Dow AgroSciences is a company that has been concentrating on acquiring small research companies and seed franchises worldwide.

“We feel we have a real nice balance between what is going on in the U.S. and with good growth in our corn and oilseed business in South America, including Brazil, Argentina and affiliated countries," said Brian Barker, Dow AgroSciences, global business leader for corn, sorghum and alfalfa seeds. "We are building a nice platform in Europe pretty much spanning Europe from western, central and eastern Europe and also going into the CIS (Commonwealth of Independent States or former Soviet Republic) countries with corn, canola and sunflowers. And we are looking at some other opportunities like Asia to expand into as well."

Barker was quick to note that biotechnology alone is not the only solution to seed products for improved yields. He explained that new products from “high-tech breeding capabilities” that are essentially biotechnology based, which allow gene markers and haploid breeding efficiency, will accomplish more seed sales globally.

“We will have transgenic traits that we can leverage into a lot of geographies — traits like the Dow AgroSciences herbicide- tolerant trait technology, Herculex insect protection, SmartStax above and below ground insect control plus herbicide resistance and other new products,” Barker said.

“We think a balanced approach of having native tech-nologies, transgenics and agri-chemical solutions to bring the whole package of offerings together is vital for our formula for success,” he said.


Pioneer, a DuPont company, is increasing its biotechnology product offerings, as noted by Tracy Linbo, Pioneer Hi-Bred, senior manager, biotechnology affairs and regulatory lead. “We definitely are increasing the number of countries that we are going into from a research and selling standpoint,” she explained about the global approach of Pioneer.

Global success for Pioneer seed products will continue to be achieved by “local research” in order to be sure the seed developed is the right fit. “We continue to increase the dollars that we invest into biotechnology research, and we are trying to invest in research as locally as possible to make sure that we are achieving crop production as efficiently and sustainably as possible,” Linbo said. 

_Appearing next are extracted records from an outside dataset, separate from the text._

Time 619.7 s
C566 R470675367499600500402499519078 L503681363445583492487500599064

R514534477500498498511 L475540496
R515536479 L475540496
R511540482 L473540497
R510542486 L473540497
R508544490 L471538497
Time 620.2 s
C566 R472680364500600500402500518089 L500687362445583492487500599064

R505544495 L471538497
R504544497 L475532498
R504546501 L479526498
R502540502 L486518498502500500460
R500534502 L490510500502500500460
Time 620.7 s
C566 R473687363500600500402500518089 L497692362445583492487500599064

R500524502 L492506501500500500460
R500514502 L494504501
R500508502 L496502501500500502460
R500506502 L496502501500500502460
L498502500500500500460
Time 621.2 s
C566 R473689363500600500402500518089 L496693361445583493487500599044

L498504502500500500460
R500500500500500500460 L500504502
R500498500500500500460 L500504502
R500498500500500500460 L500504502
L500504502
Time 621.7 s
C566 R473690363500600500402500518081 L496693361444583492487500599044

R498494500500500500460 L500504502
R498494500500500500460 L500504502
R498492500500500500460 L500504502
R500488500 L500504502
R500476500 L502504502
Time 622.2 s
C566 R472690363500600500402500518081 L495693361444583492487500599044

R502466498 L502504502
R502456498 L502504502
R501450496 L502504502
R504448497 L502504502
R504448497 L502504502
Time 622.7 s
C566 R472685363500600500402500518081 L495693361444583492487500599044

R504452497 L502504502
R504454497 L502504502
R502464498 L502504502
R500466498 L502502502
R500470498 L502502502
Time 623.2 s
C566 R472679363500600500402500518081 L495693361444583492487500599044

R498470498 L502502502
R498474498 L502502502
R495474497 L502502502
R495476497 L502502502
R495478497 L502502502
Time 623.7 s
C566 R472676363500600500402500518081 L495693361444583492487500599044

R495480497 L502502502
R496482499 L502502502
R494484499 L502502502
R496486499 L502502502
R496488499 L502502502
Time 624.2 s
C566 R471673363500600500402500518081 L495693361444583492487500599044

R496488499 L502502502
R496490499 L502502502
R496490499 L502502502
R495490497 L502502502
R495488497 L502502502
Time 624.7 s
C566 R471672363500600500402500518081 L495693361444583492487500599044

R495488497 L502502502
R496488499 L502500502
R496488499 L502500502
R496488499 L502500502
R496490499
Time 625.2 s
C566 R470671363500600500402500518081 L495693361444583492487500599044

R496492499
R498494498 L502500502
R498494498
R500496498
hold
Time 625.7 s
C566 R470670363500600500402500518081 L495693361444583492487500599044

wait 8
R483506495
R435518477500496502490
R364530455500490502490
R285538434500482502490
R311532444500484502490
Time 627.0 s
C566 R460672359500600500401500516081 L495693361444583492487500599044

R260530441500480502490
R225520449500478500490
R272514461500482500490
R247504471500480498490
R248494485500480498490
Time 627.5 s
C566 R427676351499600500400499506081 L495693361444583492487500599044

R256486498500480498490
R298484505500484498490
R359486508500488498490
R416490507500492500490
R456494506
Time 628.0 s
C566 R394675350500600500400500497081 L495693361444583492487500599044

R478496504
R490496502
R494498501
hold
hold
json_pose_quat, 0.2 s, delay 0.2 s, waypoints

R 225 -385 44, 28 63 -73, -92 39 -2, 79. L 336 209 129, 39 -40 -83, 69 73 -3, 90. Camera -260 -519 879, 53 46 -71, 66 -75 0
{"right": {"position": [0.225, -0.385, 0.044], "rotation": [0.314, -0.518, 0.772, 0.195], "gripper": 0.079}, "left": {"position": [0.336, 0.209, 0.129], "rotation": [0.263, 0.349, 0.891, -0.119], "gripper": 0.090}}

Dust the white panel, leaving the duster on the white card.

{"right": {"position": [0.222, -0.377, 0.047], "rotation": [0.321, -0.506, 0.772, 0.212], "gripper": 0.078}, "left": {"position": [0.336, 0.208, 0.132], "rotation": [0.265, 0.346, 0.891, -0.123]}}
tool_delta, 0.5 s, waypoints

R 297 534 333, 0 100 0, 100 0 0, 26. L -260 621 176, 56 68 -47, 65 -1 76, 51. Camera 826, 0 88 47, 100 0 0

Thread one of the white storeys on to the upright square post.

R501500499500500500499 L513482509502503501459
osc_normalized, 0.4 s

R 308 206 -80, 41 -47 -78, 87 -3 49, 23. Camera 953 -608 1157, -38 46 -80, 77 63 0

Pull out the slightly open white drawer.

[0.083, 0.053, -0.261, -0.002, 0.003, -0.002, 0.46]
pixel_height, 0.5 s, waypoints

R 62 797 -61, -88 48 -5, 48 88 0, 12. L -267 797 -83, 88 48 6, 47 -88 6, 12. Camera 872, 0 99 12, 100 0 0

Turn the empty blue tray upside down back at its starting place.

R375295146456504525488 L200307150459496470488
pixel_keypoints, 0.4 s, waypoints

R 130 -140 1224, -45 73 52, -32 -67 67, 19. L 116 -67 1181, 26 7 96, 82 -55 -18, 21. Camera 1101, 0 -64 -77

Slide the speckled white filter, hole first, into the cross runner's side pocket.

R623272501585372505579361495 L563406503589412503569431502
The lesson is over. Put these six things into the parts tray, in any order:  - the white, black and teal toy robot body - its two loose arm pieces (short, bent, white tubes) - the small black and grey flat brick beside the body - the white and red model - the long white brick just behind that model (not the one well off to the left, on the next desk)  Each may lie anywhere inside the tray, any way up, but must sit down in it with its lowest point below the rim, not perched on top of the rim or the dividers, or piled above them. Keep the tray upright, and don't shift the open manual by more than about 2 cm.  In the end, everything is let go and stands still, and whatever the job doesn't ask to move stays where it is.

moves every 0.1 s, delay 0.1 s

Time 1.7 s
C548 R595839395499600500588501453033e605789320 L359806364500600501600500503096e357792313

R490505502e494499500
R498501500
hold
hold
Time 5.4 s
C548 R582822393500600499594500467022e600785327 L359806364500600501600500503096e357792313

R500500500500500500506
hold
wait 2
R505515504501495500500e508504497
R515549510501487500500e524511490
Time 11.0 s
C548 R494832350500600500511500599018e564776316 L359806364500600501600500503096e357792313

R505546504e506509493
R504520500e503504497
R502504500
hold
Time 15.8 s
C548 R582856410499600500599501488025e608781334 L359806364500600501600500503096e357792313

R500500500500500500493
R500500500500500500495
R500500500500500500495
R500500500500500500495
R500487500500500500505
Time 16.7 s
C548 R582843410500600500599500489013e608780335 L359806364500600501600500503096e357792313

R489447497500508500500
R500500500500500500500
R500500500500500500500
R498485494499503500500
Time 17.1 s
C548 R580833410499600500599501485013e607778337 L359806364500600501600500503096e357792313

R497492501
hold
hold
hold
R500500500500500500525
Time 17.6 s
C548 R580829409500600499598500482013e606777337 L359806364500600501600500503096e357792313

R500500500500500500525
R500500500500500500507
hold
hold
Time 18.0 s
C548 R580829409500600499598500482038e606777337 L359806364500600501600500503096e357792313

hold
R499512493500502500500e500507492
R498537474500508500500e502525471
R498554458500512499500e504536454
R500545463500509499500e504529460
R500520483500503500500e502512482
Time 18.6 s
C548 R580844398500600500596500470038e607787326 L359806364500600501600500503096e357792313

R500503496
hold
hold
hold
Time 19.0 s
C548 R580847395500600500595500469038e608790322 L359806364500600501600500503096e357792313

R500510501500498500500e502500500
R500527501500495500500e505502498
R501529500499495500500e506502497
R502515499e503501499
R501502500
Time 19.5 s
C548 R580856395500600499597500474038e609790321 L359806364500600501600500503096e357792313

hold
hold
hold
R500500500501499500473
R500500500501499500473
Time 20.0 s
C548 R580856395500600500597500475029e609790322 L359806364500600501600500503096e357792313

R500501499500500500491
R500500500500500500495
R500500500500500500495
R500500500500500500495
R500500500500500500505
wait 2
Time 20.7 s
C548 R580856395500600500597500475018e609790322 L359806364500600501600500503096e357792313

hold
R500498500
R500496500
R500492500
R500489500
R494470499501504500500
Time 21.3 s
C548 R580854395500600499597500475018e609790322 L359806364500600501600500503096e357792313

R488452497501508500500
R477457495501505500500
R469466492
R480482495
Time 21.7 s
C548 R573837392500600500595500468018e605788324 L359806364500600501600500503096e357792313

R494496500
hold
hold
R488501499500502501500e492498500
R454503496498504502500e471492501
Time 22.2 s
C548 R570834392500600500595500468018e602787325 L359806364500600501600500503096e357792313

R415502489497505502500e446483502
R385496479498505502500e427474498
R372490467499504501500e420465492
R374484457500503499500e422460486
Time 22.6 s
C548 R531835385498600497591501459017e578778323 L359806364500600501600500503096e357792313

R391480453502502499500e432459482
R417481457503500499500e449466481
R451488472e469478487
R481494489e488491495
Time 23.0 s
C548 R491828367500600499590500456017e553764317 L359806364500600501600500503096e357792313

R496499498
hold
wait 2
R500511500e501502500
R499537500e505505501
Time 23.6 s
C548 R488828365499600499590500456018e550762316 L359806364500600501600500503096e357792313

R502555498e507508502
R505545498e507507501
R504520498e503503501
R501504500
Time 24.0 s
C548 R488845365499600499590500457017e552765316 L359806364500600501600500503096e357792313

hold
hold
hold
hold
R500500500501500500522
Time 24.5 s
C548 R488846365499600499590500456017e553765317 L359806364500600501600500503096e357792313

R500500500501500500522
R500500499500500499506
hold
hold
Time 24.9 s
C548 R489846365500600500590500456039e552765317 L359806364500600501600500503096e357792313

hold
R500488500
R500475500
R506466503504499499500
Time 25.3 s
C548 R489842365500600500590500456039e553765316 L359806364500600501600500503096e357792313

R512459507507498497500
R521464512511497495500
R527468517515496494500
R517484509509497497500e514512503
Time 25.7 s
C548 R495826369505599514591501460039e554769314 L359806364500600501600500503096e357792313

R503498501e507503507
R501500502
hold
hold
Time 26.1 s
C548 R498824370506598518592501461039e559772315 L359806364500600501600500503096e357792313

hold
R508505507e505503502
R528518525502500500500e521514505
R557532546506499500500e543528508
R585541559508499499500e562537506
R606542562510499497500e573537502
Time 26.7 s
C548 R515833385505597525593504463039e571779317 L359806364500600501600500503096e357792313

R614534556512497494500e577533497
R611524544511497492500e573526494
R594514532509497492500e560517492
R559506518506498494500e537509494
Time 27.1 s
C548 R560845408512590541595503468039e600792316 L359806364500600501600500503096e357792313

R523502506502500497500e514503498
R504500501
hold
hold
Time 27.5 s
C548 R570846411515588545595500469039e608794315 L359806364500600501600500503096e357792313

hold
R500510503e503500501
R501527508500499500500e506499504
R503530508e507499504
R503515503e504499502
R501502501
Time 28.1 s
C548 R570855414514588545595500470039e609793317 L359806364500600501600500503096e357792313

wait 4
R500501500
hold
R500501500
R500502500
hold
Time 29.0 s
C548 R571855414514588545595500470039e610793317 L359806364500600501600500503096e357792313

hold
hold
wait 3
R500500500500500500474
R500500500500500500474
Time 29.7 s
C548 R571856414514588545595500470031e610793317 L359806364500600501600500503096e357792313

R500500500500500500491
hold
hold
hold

Pioneer has been a leader in seed sales and is using biotechnology research and development to maintain a leadership position. “We strongly believe that biotechnology is critical to achieve the goals of feeding the population ahead of us. We believe it is going to be pretty difficult to feed all those people without biotechnology.” Linbo referenced a world population estimated to be about 9 billion by 2050.

Syngenta’s van Lookeren Campagne said that biotechnology is not going to be “the panacea to solve the problem (of feeding 9 billion people), but it is definitely going to contribute significantly to innovation to meet that goal.”


“There are two messages that seem to be playing well in favor of biotechnology acceptance around the world. One is the ability for it to play a role in a country’s food security and the other for it to play a substantial role in production sustainability,” said Jack Bernens, Syngenta Seed, head of technology acceptance.

Barker noted that biotechnology will continue to gain acceptance globally because of the value it has already shown and its potential.

“Just like with anything, there is a period of harmonization as the technology is adopted, and that has to take place with biotechnology. Over time, as we show the benefits and performance, acceptance will happen in all the key areas of the globe.”

Each of the companies mentioned China’s widespread approval of biotechnology as being on the cusp of taking off. The government has approved two biotech seed events — one for corn and the other for rice — but they have not been released for cultivation.

The seed industry has noted the adoption of biotechnology wheat as being a probable accomplishment by 2020. Bayer CropScience pointed to registration of biotechnology wheat as a major goal.